Congenital heart disease screening program in elementary schools: a research-based policy
Purpose: CHD is a condition where heart abnormalities develop before birth and can lead to severe complications such as heart failure and premature death, especially among younger adults. Delayed diagnosis and treatment worsen the situation for CHD patients. Early screening can prevent CHD and ensure timely interventions. This study discusses the latest advancements in CHD screening for primary school children and the valuable insights gained from the program.
Method: The CHD screening program in Yogyakarta province involved three stages: consolidation, implementation, and incorporation. During the consolidation stage, key decision-makers in the province and local health offices were involved. Primary healthcare workers and primary school teachers were trained to deliver the screening during the implementation stage. Stakeholders, health workers, and teachers were invited to discuss the results, and the Provincial Governor's office was engaged during the incorporation stage.

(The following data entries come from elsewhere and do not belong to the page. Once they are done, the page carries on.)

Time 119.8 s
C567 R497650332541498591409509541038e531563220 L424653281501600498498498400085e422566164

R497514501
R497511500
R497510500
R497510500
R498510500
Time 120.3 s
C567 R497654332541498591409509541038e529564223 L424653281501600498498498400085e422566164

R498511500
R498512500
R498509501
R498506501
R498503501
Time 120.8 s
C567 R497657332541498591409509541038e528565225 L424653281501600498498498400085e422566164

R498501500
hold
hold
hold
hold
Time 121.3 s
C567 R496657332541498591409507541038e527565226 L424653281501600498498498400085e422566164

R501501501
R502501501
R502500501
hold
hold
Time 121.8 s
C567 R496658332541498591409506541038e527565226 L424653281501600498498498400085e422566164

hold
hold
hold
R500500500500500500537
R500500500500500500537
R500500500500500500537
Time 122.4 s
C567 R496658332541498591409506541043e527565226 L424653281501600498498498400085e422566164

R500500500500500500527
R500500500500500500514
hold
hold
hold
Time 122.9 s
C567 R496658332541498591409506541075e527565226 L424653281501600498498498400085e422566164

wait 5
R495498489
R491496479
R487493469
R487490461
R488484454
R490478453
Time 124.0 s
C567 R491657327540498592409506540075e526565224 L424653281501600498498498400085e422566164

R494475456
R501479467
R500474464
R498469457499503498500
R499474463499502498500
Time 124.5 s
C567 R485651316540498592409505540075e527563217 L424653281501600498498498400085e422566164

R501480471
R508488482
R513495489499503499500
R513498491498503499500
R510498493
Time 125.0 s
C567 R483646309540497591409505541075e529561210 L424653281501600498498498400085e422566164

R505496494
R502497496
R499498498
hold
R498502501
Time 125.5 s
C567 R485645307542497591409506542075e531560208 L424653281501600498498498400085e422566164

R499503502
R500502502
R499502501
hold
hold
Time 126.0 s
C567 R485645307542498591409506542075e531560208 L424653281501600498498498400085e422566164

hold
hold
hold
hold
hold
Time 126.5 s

Results: In 2018–2019, 18 CHDs were identified from 6,116 school-age children in 4 districts in Indonesia. The screening program was led by academics in the Universitas Gadjah Mada through 3 stages: consolidation, implementation, and incorporation. Strong collaboration with local stakeholders has contributed to the program's success in engaging 130 schools, 60 community health centers, and 190 health workers. Several opportunities for improvement are: strengthening the capacity and number of health providers at health centers to screen CHDs using 12-lead electrocardiography, addressing patients' reluctance to visit the health facility due to the COVID-19 pandemic, and motivating parents to have their children checked.
Conclusion: CHD screening using 12-lead electrocardiography and auscultation should be part of primary school health screenings. Academics can train health workers, and local governments can provide funding and prepare health facilities for follow-up treatment.